In this example, we will be using Venus as a target body. Because the ecliptical coordinate system used by VSOP2013 does not match exactly any of the coordinate systems available in HORIZONS, we will be using the vsop2013_cartesian_icrf() function instead, which outputs heliocentric Cartesian coordinates in the standard ICRF (which is available in HORIZONS).
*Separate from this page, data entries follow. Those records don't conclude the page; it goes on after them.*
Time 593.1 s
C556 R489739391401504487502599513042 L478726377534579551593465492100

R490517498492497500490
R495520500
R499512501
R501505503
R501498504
Let's take a look at the code and at the results:
%matplotlib inline
from matplotlib.pylab import plt
import numpy as np
from astroquery.jplhorizons import Horizons
# Setup the plot.
fig = plt.figure(figsize=(9, 6))
plt.xscale('log')
plt.yscale('log')
# Create the heyoka variables.
x, y, z, tm = hy.make_vars("x", "y", "z", "tm")
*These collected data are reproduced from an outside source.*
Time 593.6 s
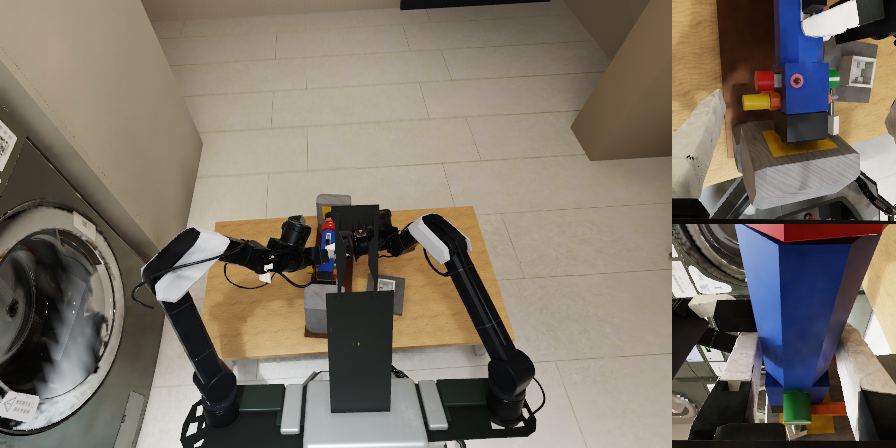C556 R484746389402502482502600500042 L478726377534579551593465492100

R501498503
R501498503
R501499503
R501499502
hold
# Threshold levels at which we will be computing
# the VSOP2013 solution.
thr_values = [1e-5, 1e-6, 1e-7, 1e-8, 1e-9, 1e-10]
# We will perform 10 evaluations of the
# position of Venus in the 10 years following
# J2000.
dates = np.linspace(2451545.0, 2451545.0 + 365 * 10, 10)
for thr in thr_values:
# Build the VSOP2013 formulae for the heliocentric Cartesian
# position of Venus (planet index 2) in the ICRF. Replace the
# default time variable with the "tm" symbolic variable and set
# a custom threshold level.
venus_x, venus_y, venus_z = hy.vsop2013_cartesian_icrf(2, time=tm, thresh=thr)[:3]
# Compile the function for the evaluation of venus_x/y/z.
venus_cf = hy.make_cfunc([venus_x, venus_y, venus_z])
# Run the evaluation.
# NOTE: the default time coordinate
# for VSOP2013 is thousands of Julian
# years from J2000.
vsop_states = venus_cf((dates.reshape((1,-1)) - 2451545.0) / 365250)
# HORIZONS query:
# - 299 is the ID of Venus,
# - 500@10 is the observer's location,
# the centre of the Sun.
q = Horizons('299', location='500@10', epochs=dates)
# Convert the HORIZONS query to the ICRF
# and extract the cartesian position vector.
tab = q.vectors(refplane='earth')
hor_x = tab['x'].quantity[:].value
hor_y = tab['y'].quantity[:].value
hor_z = tab['z'].quantity[:].value
hor_states = np.array([hor_x, hor_y, hor_z])
# Plot the difference (in km) between the positions computed
# by VSOP2013 and HORIZONS.
plt.scatter([thr]*len(dates), np.linalg.norm(vsop_states - hor_states, axis=0) * 1.496e8,
alpha=.5, label="Threshold = {}".format(thr))
# Finish setting up the plot.
plt.legend()
plt.xlabel("Threshold value")
plt.ylabel("Error wrt HORIZONS (km)")
plt.tight_layout();
We can see how VSOP2013 matches up well with respect to HORIZONS, and how lower truncation levels indeed increase the precision of the VSOP2013 solution (up to an error of hundreds of meters for a threshold of $10^{-10}$).
Limitations and caveats¶
A possible issue in astrodynamical applications is that VSOP2013 does not directly provide formulae for the state vector of the Sun. The barycentric position of the Sun can be estimated via the heliocentric planetary formulae after imposing that the system's barycentre is fixed in the origin. It is not clear at this time if this approach is 100% accurate (as VSOP2013 includes perturbations on the planets by asteroids, whose state vectors are not provided in the solution), but it should be adequate for most practical purposes.
A better alternative is to formulate the dynamical equations of motion (e.g., of a spacecraft or a small body) in a heliocentric reference frame (i.e., in the framework of the so-called (N+1)-body problem).